Quando penso nisso, penso que talvez aquele lugar já não seja mais o mesmo, e que por isso já não seja mais tão lugar assim, principalmente para aqueles que conheceram o Eduardo. Penso que talvez aquele lugar tenha mudado, e que agora seja outro. Mas disso, só pode dizer quem vive por lá. Só quem continua passando por aquele beco sabe e sente como aquele lugar foi e como ele é agora, depois que o Eduardo partiu. Ele deve fazer uma falta que eu daqui só posso imaginar, afinal, eu não conheci o Eduardo, e nem moro no lugar.
Nas últimas conversas com meus bons amigos, temos falado que nesse momento talvez o melhor não seja falar do Eduardo, desse Eduardo. Menos ainda falar por ele, pela mãe, pelos amigos ou pela gente dele. Temos pensado que talvez (nesse momento) não seja esse o “nosso” papel. (“Nós”: essa gente que fala, escreve e tenta explicar as coisas no jornal, nos livros, na universidade, ou no Terceiro, por exemplo). Nesse momento, entendo que mais importante é falar de quem matou o Eduardo. Não que devamos deixar de falar, de denunciar, de sentir sua morte. Não é isso que eu estou dizendo. Mas acho que não devemos falar apenas dele.
O que quero é propor uma reflexão sobre a violência que é falar por e sobre alguém. E assim dizer que, se temos que falar sobre alguém, que falemos menos dos Eduardos de Jesus, e mais dos Eduardos Bittencourts, Albuquerques, Neves, Paes, Cunhas, Vieiras, etc. Daqueles que provocam mortes sem sujar suas mãos. Daqueles Eduardos cujos pais e avôs dão nomes às nossas principais ruas, escolas, avenidas e grandes empresas. Dos que moram em outros bairros, que andam em outros carros, que trabalham em escritórios, tribunais, universidades, hospitais, dos que falam na televisão. Dos Eduardos que falam sobre “os outros” como se tudo soubessem sobre “eles”, como se tudo soubessem sobre o lugar dos outros mais que eles próprios. Proponho falarmos mais dos Eduardos que falam do Brasil todo como se ele todo fosse seu lugar. Proponho falar não dos que morrem em becos, mas dos que morrem no hospital Albert Einstein, dos que são enterrados na terra pátria em que nasceram e cresceram, sepultados entre homenagens, granitos e flores.

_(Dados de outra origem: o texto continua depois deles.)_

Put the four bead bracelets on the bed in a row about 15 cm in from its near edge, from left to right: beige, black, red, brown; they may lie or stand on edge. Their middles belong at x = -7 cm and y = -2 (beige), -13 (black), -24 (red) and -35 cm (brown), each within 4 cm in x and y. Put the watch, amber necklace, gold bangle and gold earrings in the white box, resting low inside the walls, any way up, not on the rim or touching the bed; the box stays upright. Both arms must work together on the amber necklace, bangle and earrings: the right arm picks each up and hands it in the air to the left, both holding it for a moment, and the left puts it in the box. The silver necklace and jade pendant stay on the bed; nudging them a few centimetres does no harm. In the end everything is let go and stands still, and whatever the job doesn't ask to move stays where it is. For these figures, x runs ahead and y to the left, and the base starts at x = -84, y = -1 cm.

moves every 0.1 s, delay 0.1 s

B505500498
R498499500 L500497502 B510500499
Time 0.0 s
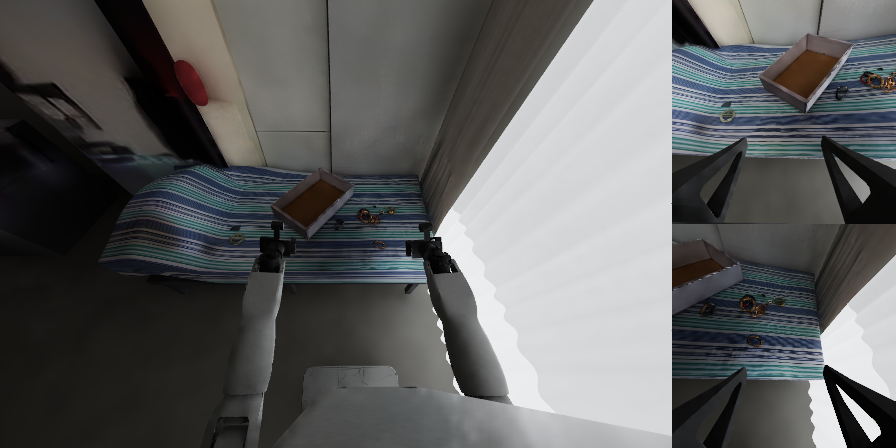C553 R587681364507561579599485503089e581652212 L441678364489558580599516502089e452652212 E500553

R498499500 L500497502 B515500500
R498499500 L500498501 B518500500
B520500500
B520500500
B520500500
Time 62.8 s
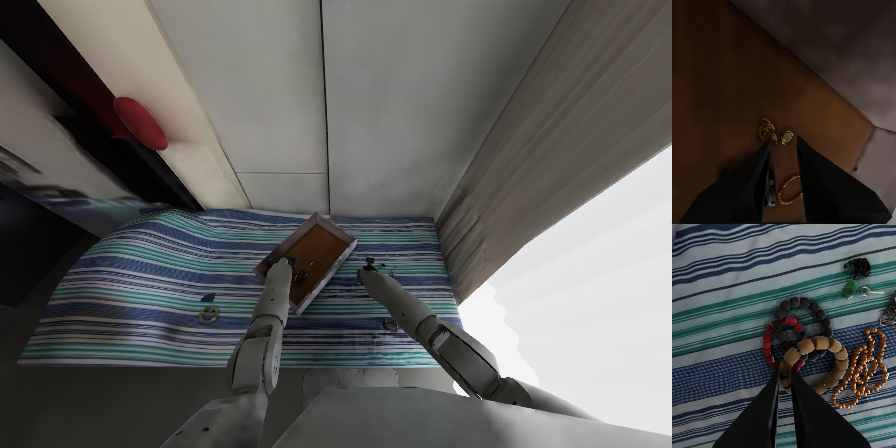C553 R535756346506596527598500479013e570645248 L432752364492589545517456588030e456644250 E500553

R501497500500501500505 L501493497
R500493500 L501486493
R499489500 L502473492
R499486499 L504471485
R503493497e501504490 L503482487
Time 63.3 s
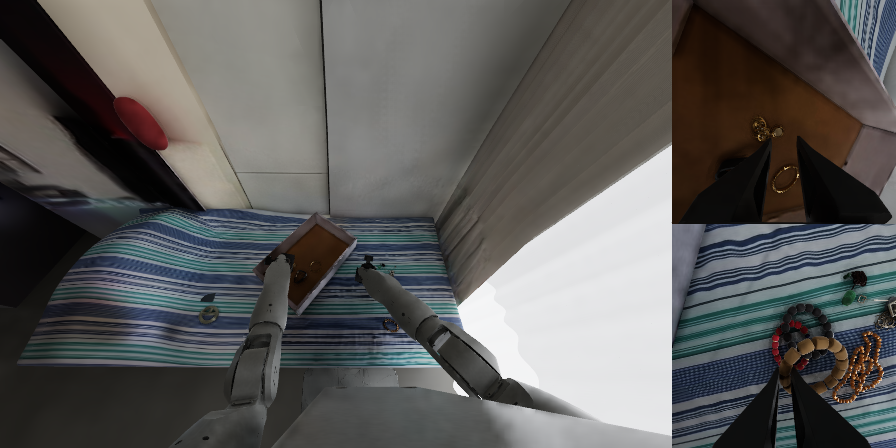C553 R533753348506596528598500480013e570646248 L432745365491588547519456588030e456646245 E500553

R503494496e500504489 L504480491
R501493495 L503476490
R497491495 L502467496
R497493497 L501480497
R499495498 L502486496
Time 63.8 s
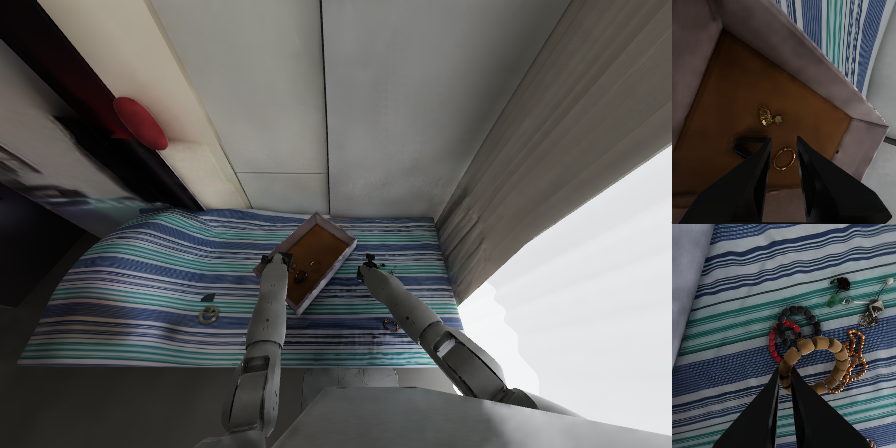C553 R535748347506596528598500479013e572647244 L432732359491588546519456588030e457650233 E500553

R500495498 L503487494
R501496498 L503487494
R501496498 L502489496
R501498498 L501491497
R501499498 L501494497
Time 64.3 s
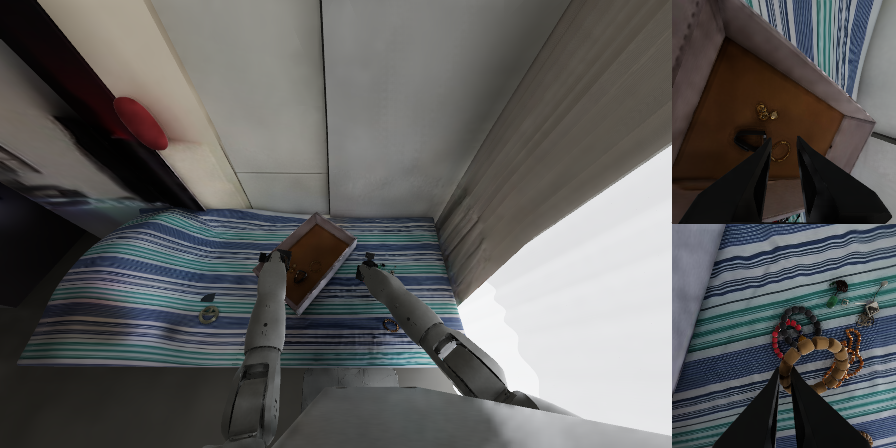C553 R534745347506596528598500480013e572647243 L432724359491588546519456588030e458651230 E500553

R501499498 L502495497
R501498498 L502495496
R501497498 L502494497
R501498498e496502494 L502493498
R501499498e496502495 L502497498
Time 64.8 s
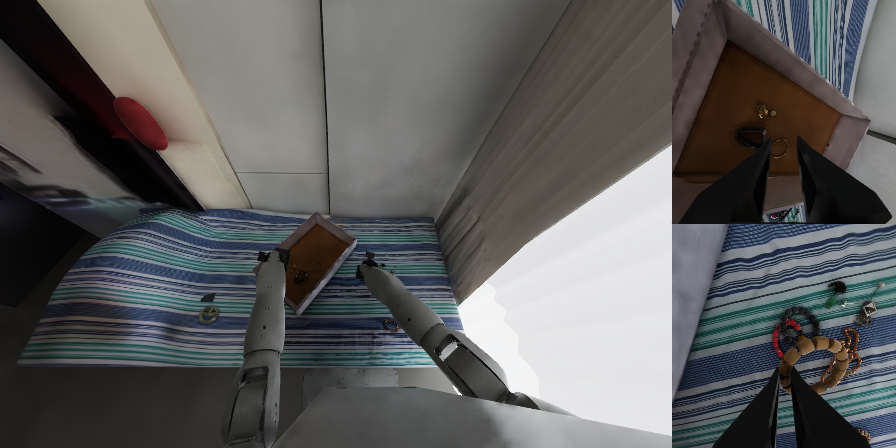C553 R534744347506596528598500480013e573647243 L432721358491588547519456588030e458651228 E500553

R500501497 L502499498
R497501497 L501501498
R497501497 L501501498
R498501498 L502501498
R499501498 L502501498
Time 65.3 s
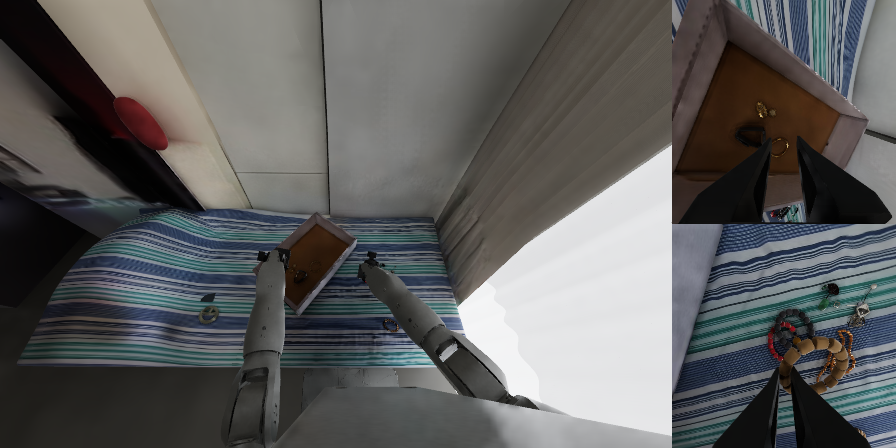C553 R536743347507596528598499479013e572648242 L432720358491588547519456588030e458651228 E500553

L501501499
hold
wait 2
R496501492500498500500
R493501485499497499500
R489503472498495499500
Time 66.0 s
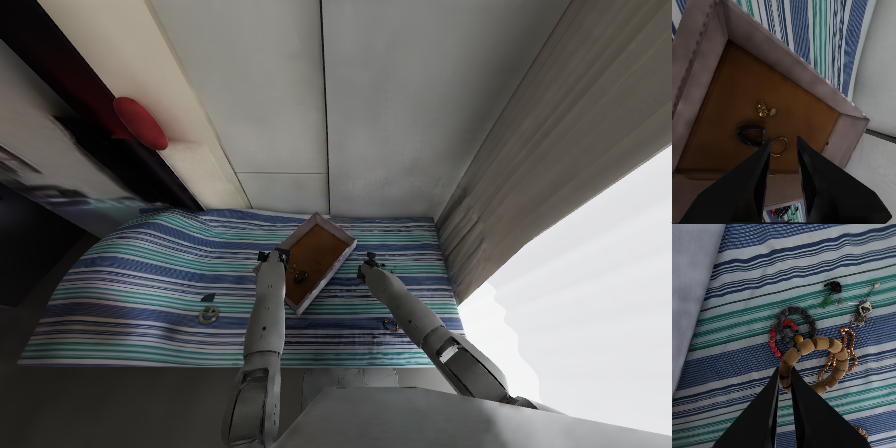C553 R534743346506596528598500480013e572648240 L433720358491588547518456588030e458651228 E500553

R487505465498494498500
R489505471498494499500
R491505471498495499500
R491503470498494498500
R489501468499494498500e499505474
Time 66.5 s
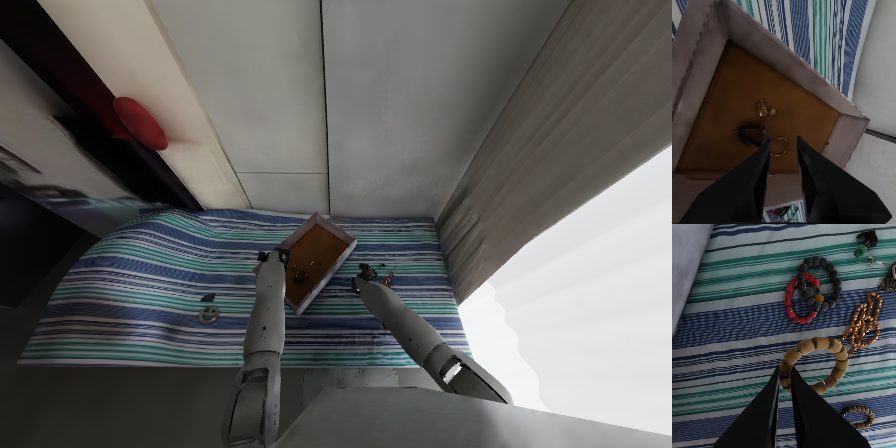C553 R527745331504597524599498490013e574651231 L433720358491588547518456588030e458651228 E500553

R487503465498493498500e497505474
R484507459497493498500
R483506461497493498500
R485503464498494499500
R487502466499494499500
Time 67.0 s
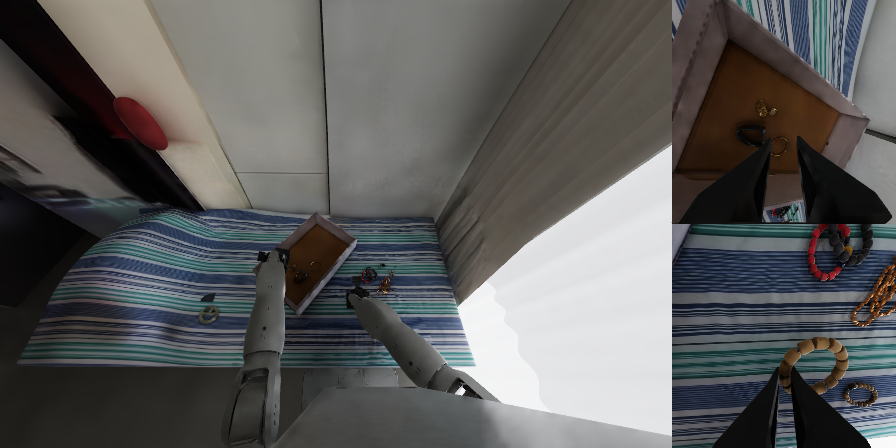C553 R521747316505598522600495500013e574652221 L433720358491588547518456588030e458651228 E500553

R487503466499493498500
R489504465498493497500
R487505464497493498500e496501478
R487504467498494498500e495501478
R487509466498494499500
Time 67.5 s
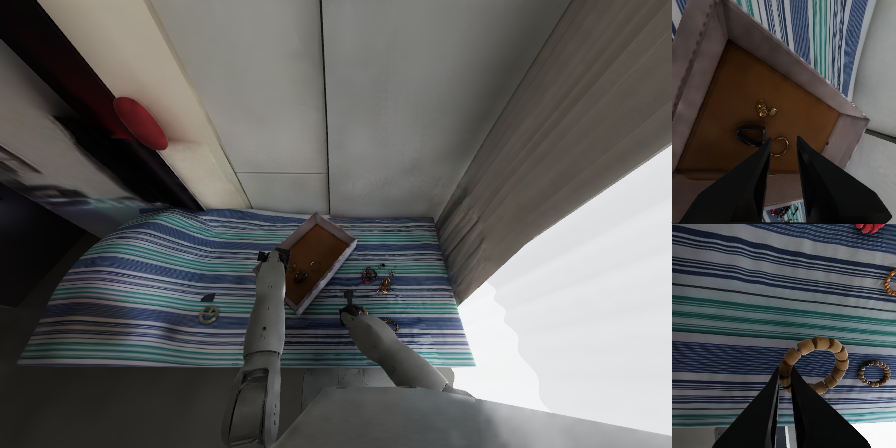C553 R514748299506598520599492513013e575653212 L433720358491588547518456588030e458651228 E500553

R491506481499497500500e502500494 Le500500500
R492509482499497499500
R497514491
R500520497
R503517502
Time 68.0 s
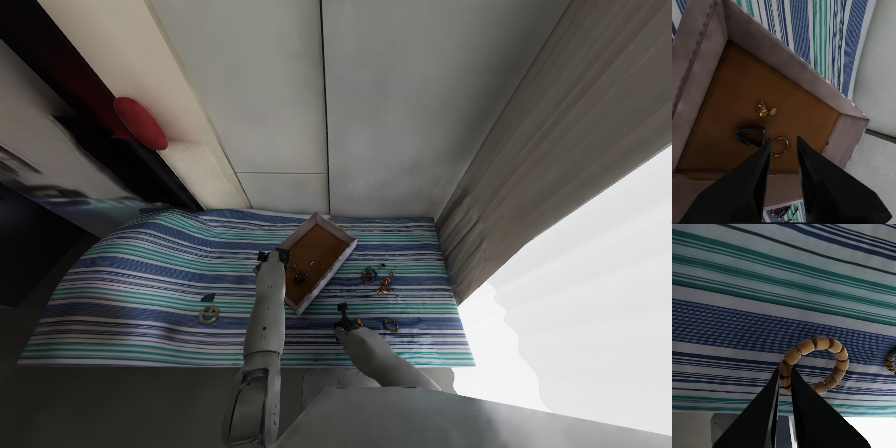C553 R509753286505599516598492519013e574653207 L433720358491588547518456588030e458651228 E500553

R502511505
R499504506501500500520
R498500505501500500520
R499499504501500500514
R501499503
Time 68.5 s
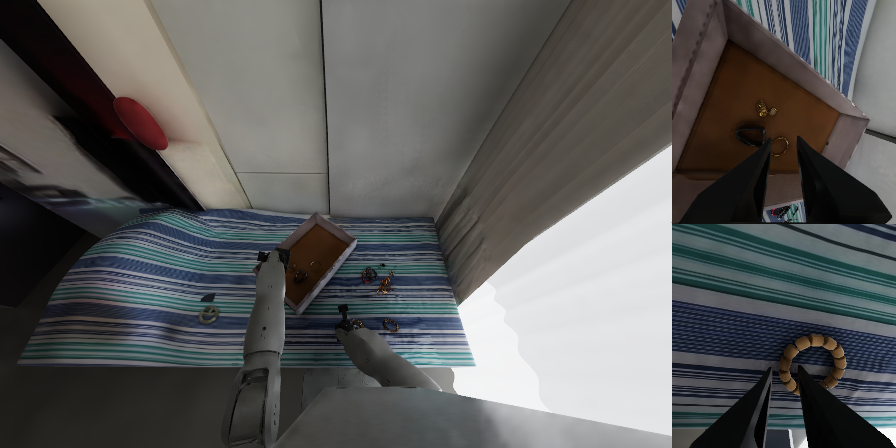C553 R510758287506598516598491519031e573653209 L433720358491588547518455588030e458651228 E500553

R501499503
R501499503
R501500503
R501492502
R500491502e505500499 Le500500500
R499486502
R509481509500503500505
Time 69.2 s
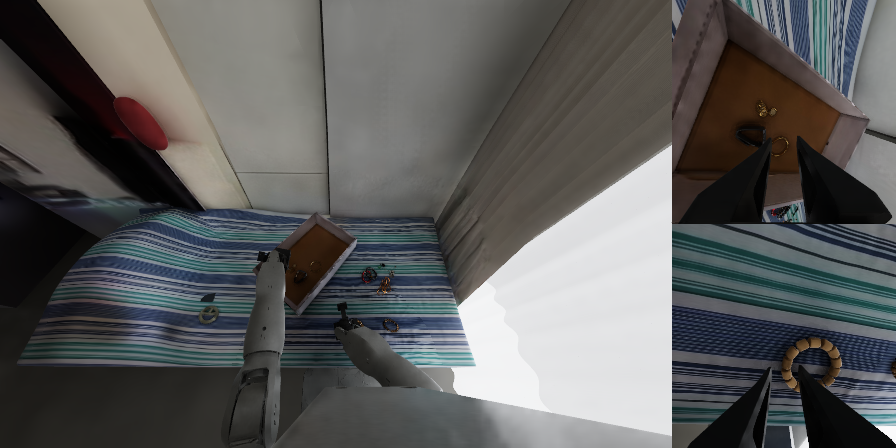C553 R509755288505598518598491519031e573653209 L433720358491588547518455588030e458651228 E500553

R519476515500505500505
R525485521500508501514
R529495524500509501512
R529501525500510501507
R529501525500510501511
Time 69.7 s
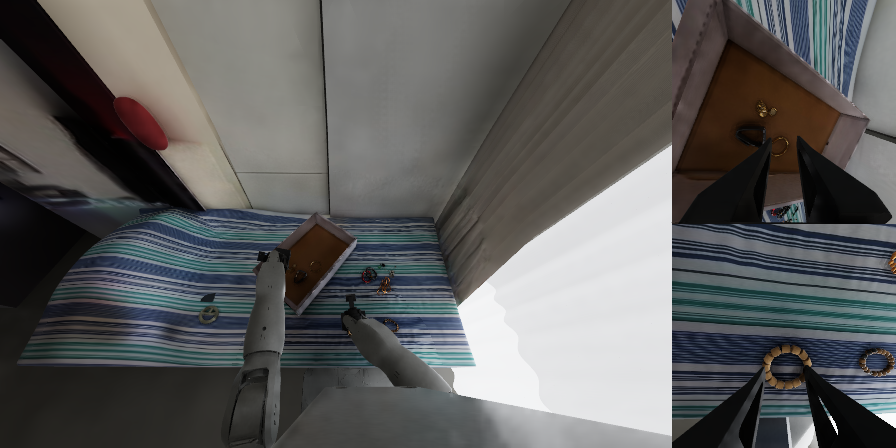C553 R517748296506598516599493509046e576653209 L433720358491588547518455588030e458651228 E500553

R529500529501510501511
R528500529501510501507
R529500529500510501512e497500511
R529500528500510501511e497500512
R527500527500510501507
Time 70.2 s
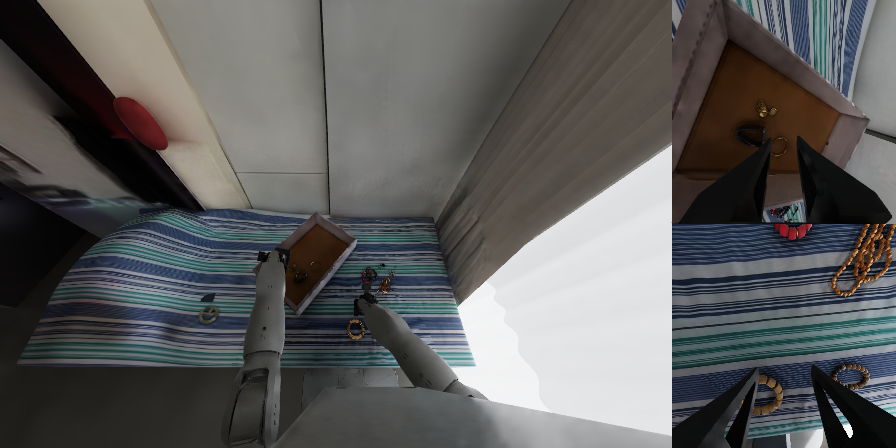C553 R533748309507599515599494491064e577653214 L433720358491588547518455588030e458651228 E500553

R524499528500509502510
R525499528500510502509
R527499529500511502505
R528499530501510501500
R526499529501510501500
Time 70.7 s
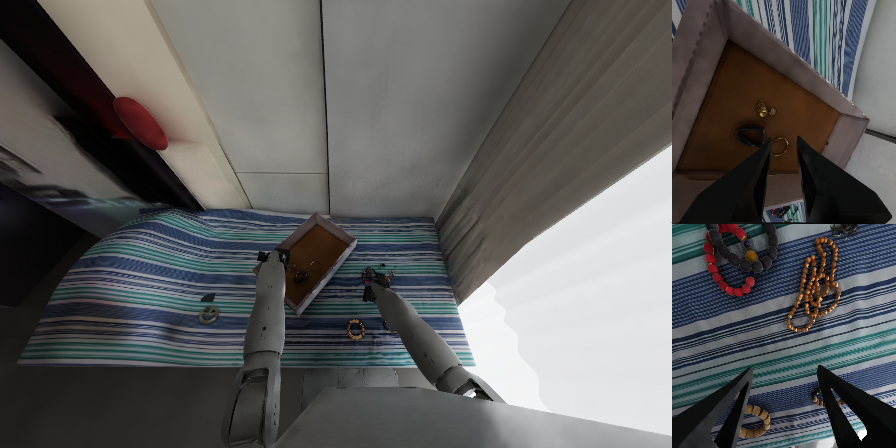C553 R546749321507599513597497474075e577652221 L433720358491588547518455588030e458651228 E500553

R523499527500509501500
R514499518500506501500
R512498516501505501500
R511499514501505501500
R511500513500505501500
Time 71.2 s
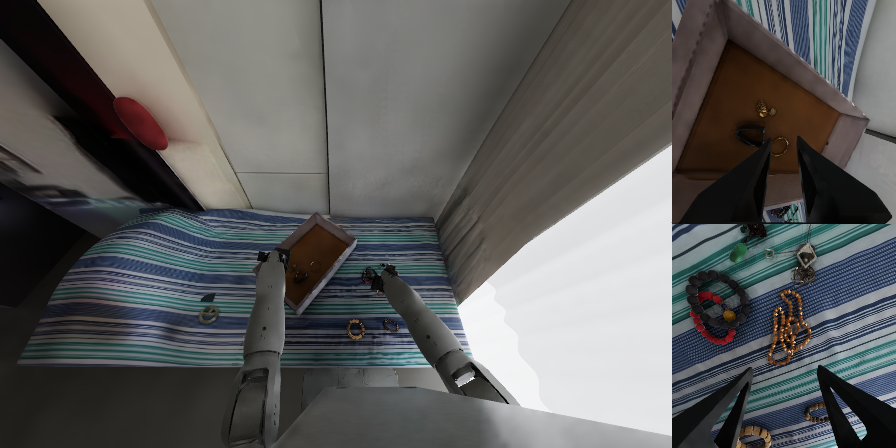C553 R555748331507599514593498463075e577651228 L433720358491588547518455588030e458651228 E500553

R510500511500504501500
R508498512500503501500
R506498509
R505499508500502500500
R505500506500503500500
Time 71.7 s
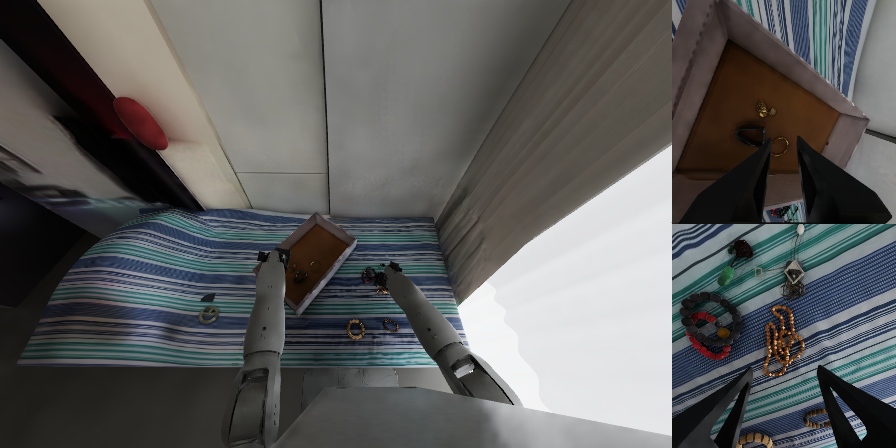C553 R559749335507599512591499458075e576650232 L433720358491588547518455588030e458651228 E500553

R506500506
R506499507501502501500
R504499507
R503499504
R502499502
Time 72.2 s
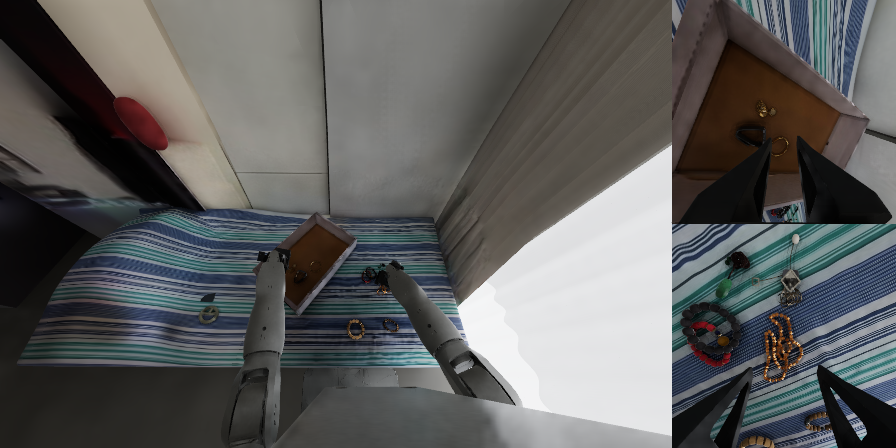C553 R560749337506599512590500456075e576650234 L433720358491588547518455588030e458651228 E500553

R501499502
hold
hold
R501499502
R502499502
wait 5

Lembremos que os pais do Eduardo assassinado no morro do Alemão não quiseram enterrá-lo naquela cidade. Levaram o menino para a cidade de Corrente, no Piauí. Escolheram enterrar o filho num lugar de onde se sentem parte, talvez onde se sintam queridos, acolhidos, importantes. Talvez o lugar de onde partiram, um dia, para tentar uma vida melhor na cidade maravilhosa. Porém, a julgar pelas palavras de Teresinha, mãe de Eduardo, que trabalhava de doméstica no Rio de Janeiro, acho que eles notaram que a maravilha era uma cidade, e que na cidade não cabe “todo mundo”, não pode ser um lugar para todo mundo.

 “Eu quero tirar o meu filho daqui, quero enterrar no Piauí. Vou levar o corpo do meu filho para o Piauí. Vou voltar [ao Rio] porque eu quero justiça e depois eu vou embora para lá. Não quero ficar nesse lugar maldito eu vou sair daqui”, afirmou. (G1- http://g1.globo.com/rio-de-janeiro/noticia/2015/04/mae-de-menino-de-10-anos-morto-no-alemao-diz-que-vai-deixar-o-rio.html)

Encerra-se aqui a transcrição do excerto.